Docs

Installation and Repo Setup

Start with the real install paths. This page covers GitHub download, Arduino IDE placement, PlatformIO linking, and the build flags that keep the first compile predictable.

Why this page matters

This page explains how Installation and Repo Setup fits into the wider ZeroKernel execution model, what problem it is meant to solve, and what trade-off you are actually accepting when you use it in production firmware. The goal is not to treat Installation and Repo Setup as an isolated API call, but to understand where it sits inside bounded scheduling, queue discipline, fault visibility, and profile selection.

Read this topic as an operational contract. Start from the smallest working path, wire it into a lean profile first, and only expand into richer routing, diagnostics, or transport state after you can prove that the timing outcome is still worth the extra flash and RAM. That mindset is what keeps ZeroKernel useful on small boards instead of turning it into another bloated abstraction.

The safest pattern is always the same: define the runtime boundary, keep the hot path short, measure the effect with compare scripts, and only then scale complexity. The examples below are not filler; they show the smallest repeatable patterns you can lift into real firmware when you need clean integration instead of ad-hoc loops.

Three practical patterns

Repository-first setup

Use this when you want a clean local source of truth and explicit control over updates.

Shell
    git clone git@github.com:ZeroBitsTech/ZeroKernel.git
cd ZeroKernel
bash scripts/run_desktop_tests.sh
  
Smallest valid runtime boot

Start from one bounded task and a visible board clock before you add queue work or network modules.

C++
    ZeroKernel.begin(boardMillis);
ZeroKernel.addTask("Sample", sampleTask, 100, 0, true);
ZeroKernel.tick();
  
PlatformIO profile lock

Pin the profile in build flags so footprint drift is intentional instead of accidental.

INI
    [env:esp32]
platform = espressif32
board = esp32dev
framework = arduino
build_flags =
  -DZEROKERNEL_PROFILE_LEAN_NET
  

What to verify while you use it

  • Validate timing before you validate aesthetics. A cleaner API is not a win if fast misses rise.
  • Prefer the smallest profile that still matches the workload, then add optional modules only when the measured payoff is obvious.
  • Keep callbacks and transport steps bounded so watchdog, panic flow, and queue limits remain meaningful.

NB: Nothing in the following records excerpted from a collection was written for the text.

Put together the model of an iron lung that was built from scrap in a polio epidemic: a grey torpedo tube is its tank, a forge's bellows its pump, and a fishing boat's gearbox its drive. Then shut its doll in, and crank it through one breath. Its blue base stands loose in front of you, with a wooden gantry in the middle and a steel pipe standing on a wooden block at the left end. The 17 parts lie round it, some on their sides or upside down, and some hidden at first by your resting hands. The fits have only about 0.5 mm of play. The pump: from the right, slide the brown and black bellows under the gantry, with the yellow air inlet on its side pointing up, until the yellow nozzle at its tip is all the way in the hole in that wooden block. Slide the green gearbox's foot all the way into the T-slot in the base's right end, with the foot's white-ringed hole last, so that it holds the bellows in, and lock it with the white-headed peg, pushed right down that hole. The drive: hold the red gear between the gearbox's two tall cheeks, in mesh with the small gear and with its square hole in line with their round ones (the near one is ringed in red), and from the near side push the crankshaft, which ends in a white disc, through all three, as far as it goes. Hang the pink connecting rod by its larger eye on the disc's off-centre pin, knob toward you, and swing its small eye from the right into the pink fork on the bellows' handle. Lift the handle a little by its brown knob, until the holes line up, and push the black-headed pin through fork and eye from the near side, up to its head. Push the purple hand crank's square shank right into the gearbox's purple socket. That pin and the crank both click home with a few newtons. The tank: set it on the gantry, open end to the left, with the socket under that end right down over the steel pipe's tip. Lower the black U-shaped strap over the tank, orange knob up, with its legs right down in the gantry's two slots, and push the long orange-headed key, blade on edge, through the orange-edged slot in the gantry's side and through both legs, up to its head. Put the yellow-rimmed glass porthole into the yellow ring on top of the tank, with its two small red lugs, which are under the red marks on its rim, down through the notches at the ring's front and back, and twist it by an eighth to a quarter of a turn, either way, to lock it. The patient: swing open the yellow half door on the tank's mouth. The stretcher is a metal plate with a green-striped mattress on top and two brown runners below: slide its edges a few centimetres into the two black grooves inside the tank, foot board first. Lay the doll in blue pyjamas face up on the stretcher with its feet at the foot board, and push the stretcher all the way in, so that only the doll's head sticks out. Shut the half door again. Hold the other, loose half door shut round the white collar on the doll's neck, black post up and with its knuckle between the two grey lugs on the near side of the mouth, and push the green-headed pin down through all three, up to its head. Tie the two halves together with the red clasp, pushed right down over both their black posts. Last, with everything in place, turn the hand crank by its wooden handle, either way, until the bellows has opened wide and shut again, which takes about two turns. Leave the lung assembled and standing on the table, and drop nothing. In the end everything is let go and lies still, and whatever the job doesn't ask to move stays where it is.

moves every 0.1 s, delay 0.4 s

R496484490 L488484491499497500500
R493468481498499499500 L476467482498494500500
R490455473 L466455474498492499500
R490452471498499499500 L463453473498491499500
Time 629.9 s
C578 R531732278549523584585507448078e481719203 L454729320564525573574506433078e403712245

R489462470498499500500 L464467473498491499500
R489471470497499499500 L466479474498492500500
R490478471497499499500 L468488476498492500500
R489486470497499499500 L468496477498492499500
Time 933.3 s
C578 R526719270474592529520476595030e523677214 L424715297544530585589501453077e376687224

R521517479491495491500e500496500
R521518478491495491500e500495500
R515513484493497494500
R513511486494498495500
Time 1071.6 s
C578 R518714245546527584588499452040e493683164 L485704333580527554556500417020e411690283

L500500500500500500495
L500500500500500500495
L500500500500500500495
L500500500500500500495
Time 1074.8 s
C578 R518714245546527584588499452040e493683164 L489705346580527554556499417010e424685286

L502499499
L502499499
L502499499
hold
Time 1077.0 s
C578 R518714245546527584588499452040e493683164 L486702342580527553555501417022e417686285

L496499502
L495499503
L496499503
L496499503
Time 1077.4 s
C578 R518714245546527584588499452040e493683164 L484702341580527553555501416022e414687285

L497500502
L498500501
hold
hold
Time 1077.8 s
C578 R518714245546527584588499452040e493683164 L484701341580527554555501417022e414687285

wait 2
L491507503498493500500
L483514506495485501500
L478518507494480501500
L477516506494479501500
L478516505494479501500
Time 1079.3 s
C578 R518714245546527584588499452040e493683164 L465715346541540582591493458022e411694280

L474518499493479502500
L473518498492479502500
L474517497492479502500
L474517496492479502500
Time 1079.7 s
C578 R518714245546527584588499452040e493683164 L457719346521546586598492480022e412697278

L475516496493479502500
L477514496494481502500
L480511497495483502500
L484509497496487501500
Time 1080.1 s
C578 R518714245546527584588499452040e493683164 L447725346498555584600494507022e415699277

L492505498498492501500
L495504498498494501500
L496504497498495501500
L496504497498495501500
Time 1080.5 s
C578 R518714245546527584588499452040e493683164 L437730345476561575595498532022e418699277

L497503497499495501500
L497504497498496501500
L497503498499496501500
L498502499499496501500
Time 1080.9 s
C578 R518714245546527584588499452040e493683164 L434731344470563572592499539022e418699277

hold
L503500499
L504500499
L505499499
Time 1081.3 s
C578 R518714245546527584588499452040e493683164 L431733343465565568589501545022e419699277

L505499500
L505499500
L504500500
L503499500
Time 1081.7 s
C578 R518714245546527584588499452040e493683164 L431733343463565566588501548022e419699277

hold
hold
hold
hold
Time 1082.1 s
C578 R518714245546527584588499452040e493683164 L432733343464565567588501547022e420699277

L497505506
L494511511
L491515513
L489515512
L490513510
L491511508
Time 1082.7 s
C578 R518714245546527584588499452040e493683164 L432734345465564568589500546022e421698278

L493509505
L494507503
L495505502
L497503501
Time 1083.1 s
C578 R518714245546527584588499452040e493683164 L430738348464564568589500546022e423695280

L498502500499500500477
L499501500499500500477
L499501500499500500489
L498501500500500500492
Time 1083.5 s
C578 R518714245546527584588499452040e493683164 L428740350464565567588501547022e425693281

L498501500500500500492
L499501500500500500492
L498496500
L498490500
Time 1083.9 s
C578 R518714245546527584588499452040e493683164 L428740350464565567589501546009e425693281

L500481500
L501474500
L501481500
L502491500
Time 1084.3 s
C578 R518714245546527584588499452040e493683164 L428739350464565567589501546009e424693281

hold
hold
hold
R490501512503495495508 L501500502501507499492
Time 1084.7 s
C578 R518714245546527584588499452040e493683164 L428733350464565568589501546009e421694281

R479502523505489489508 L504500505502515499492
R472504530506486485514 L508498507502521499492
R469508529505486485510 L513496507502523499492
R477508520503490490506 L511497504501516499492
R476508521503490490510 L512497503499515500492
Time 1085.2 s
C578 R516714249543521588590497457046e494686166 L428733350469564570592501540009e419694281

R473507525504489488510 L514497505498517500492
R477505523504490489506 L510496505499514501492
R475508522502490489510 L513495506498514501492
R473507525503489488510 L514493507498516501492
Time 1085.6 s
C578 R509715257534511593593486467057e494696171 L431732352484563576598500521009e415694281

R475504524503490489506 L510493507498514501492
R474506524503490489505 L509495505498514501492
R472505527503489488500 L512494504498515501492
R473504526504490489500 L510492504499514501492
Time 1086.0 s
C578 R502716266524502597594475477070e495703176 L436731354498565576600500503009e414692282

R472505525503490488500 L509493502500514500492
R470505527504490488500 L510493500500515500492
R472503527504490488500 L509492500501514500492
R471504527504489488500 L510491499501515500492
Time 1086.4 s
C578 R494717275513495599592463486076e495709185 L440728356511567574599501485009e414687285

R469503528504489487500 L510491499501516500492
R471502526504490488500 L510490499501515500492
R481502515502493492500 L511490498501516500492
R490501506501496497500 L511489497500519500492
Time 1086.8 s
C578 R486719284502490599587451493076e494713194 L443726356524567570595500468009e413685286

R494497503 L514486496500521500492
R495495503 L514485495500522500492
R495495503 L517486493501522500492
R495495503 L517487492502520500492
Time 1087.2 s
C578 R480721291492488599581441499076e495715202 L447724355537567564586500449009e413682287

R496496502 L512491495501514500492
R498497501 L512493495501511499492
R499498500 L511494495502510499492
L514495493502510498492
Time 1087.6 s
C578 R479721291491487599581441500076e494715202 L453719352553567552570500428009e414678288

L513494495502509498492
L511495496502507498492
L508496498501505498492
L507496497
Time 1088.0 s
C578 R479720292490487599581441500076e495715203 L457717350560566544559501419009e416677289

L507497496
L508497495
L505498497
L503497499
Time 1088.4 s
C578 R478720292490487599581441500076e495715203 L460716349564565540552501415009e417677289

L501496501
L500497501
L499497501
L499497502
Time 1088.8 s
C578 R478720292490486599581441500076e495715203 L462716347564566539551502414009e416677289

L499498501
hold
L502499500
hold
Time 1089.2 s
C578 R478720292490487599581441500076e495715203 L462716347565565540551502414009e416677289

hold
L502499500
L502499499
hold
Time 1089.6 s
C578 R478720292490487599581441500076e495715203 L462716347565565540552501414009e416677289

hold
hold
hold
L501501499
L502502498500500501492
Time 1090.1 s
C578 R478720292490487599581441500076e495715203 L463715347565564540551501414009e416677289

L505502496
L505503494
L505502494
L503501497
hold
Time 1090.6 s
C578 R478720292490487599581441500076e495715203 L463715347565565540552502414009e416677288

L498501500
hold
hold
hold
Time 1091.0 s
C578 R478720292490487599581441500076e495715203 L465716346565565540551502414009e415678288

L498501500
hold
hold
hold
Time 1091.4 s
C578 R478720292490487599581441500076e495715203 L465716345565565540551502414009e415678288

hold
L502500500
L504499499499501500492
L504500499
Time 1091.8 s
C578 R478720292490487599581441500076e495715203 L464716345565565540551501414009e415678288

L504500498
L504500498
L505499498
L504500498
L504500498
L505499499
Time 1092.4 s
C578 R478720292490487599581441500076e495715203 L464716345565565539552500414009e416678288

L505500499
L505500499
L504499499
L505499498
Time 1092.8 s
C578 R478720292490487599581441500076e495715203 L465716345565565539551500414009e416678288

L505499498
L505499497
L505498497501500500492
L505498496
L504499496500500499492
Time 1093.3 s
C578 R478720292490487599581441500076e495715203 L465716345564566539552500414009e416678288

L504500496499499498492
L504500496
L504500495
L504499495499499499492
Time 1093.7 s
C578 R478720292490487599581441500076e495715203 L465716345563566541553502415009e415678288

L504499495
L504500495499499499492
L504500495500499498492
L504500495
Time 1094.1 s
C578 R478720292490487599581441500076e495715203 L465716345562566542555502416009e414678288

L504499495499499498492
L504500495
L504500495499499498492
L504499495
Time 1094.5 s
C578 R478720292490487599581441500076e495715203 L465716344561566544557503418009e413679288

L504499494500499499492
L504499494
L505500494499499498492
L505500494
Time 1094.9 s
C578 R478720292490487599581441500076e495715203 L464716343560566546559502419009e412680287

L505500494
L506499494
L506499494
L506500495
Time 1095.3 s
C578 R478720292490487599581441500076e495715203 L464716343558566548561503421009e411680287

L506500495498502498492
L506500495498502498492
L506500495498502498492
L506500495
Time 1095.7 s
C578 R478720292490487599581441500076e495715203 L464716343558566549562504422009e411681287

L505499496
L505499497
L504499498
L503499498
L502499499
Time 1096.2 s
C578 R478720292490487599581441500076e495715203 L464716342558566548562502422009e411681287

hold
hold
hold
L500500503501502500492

Common mistakes that make results misleading

  • Do not copy a demo pattern into production firmware without measuring it on the real board and real build profile you plan to ship.
  • Do not read success counters without reading queue depth, timing, and workload label next to them.
  • Do not enable heavier diagnostics and compatibility flags in a lean target just because the defaults looked convenient.

Recommended working sequence

Start from the smallest valid path

Boot the runtime, register the minimum useful task set, and prove that the baseline timing is clean before adding optional layers.

Add one layer, then measure it

Introduce routing, diagnostics, or transport one layer at a time so the cost and payoff remain obvious.

Publish only repeatable results

Update docs, charts, or public claims only after the same workload survives the same validation path more than once.

Clone or download the repo

ZeroKernel is distributed from the GitHub repository first. That keeps examples, scripts, manifest, and docs aligned to the same revision.

Shell
    git clone git@github.com:ZeroBitsTech/ZeroKernel.git
cd ZeroKernel
  

Arduino IDE layout

  1. Copy the repository folder, or the release archive contents, into your sketchbook libraries directory.
  2. Restart Arduino IDE so the library index refreshes.
  3. Open one of the examples first, compile, and only then move to your own firmware.
Text
    Documents/Arduino/libraries/ZeroKernel/
  library.properties
  src/
  examples/
  

PlatformIO layout

For PlatformIO, the simplest controlled approach is linking the repo locally and setting an explicit profile in build_flags.

INI
    [env:esp32]
platform = espressif32
board = esp32dev
framework = arduino
lib_deps =
  symlink://../ZeroKernel
build_flags =
  -DZEROKERNEL_PROFILE_LEAN_NET
  

First compile rule

  • Compile an existing example before you write your own task code.
  • Keep profile flags explicit from the first build so you know what footprint you are measuring.
  • Treat scripts and docs as part of the product, not optional extras.

Installation FAQ

Should I install from a release or clone the repo?

For active development, clone the repo. For locked firmware builds, a tagged release is safer and easier to reproduce.

Can I just copy the src folder alone?

You can, but you lose examples, scripts, and the validation workflow that keeps the runtime claims honest.

What is the safest way to validate this page on real hardware?

Start from the leanest profile that still matches the topic, run the narrowest compare script for this behavior, and only then move to heavier mixed workloads. Do not jump straight to a fully loaded build if the base timing is not yet proven.